Patah hati tidak akan hinggap pada manusia yang sadar pada siapa cintanya tersebut harus dilabuhkan
Oleh: Ridwan, Lc
Sa'ad bin Ubadah berkata: "Seandainya aku menemukan seorang laki-laki bersama isteriku tentu aku tebas ia dengan pedang, bukan dengan lempengnya tetapi dengan mata pedangnya." Maka Rasulullah saw bersabda: "Apakah kalian merasa heran dengan kecemburuan Sa'ad? Sesungguhnya aku lebih cemburu dibanding dia, dan Allah lebih cemburu di banding aku." (Muttafaq 'alaih)
Mencintai sesuatu akan menuntut adanya kepemilikan secara utuh. Manusia, ketika dirinya menyukai lawan jenisnya, tentunya bukan tampilan fisik semata yang ia inginkan namun, juga keterikatan jiwa. Cinta lahir batin yang merupakan prioritas utama.
Adakalanya ketika cinta kandas diperjalanan, boleh jadi ada sebuah ungkapan hati yang terurai. Ungkapan demi menghibur jiwanya yang merana: “Karena Cinta tidak selalu menuntut untuk memiliki”.

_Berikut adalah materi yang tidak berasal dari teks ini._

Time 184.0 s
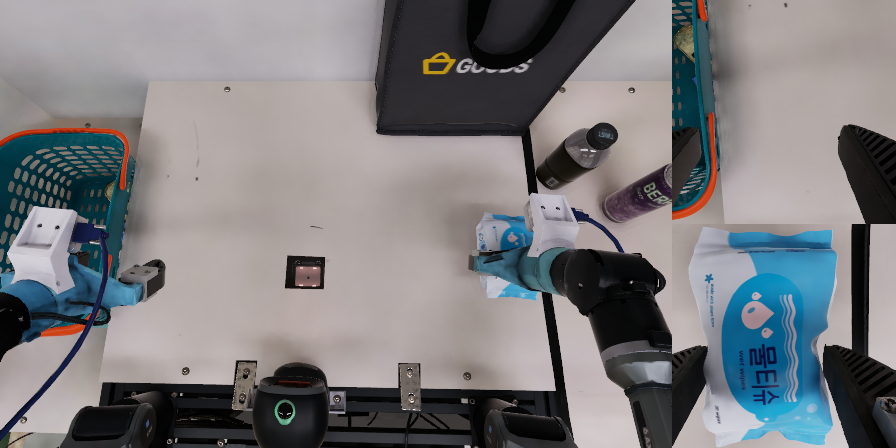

Pada sebagian pemabuk cinta acapkali terucap “Biarlah fisiknya dimiliki orang lain, namun jiwanya adalah milikku seorang sebab, makna cinta tidak selalu menuntut adanya pertemuan kontak fisik semata, namun persemaian jiwa menjadi bumbu hati para pecinta yang utama.”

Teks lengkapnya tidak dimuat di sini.